En France, 9,3 millions de personnes sont aidants, c'est-à-dire s'occupent d'une ou d'un proche en situation de perte d'autonomie. Cette situation a souvent des conséquences sur leur vie personnelle ou professionnelle. Les plateformes de répit ont pour but d'épauler les aidants, il en existe plusieurs en Picardie.
Une personne sur six aide un proche qui ne peut pas être autonome en raison de son âge, d'une maladie ou d'un handicap : ce sont les aidants. Entre 55 et 64 ans, c'est même un Français sur quatre qui devient aidant. L'aide apportée à un proche peut être psychologique, une aide à la vie quotidienne ou encore une aide financière. Les Haut-de-France sont la région où il y a le plus d'aidants, en dehors des territoires d'Outre-mer.

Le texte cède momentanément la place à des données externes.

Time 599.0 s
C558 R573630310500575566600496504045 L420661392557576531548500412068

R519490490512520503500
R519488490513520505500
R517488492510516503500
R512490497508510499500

Des plateformes de répit pour soulager les aidants
S'occuper de l'autre peut avoir des conséquences. D'après une étude réalisée en 2021 par DREES (direction de la Recherche, des Études, de l'Évaluation et des Statistiques) les aidants se déclarent en moins bonne santé que la moyenne. Un baromètre publié en 2016 estime qu'un tiers des aidants meurt avant la personne aidée.

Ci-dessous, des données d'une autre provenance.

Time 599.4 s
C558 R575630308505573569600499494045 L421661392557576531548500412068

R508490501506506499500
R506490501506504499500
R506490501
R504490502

Alors, pour améliorer les conditions de vie des aidants et les soutenir, des plateformes de répit existent dans l'Aisne, l'Oise et la Somme. Leurs équipes sont à l'écoute des aidants, peuvent trouver des intervenants à domicile pour les soulager et proposent des activités ainsi que des solutions de répit temporaires.
Ce vendredi 6 octobre, la ministre de la Santé et des Solidarités Aurore Berger annonçait la création de 6000 places supplémentaires de répit.
Un accompagnement construit avec l'aidant
Les plateformes de répit proposent des accompagnements adaptés aux besoins de chacun. "L’accompagnement peut aller d’une simple demande de renseignement pour mobiliser les aides financières et être accompagné au quotidien, jusqu’à un accompagnement plus poussé, sur des proches aidants en difficulté, à risque d’épuisement, qui ont besoin de retrouver du temps pour eux" détaille Christelle Jobert, cadre de direction et coordinatrice de la plateforme de répit de l'hôpital de Villiers Saint-Denis, qui accompagne environ 300 aidants sur 271 communes de l'Aisne.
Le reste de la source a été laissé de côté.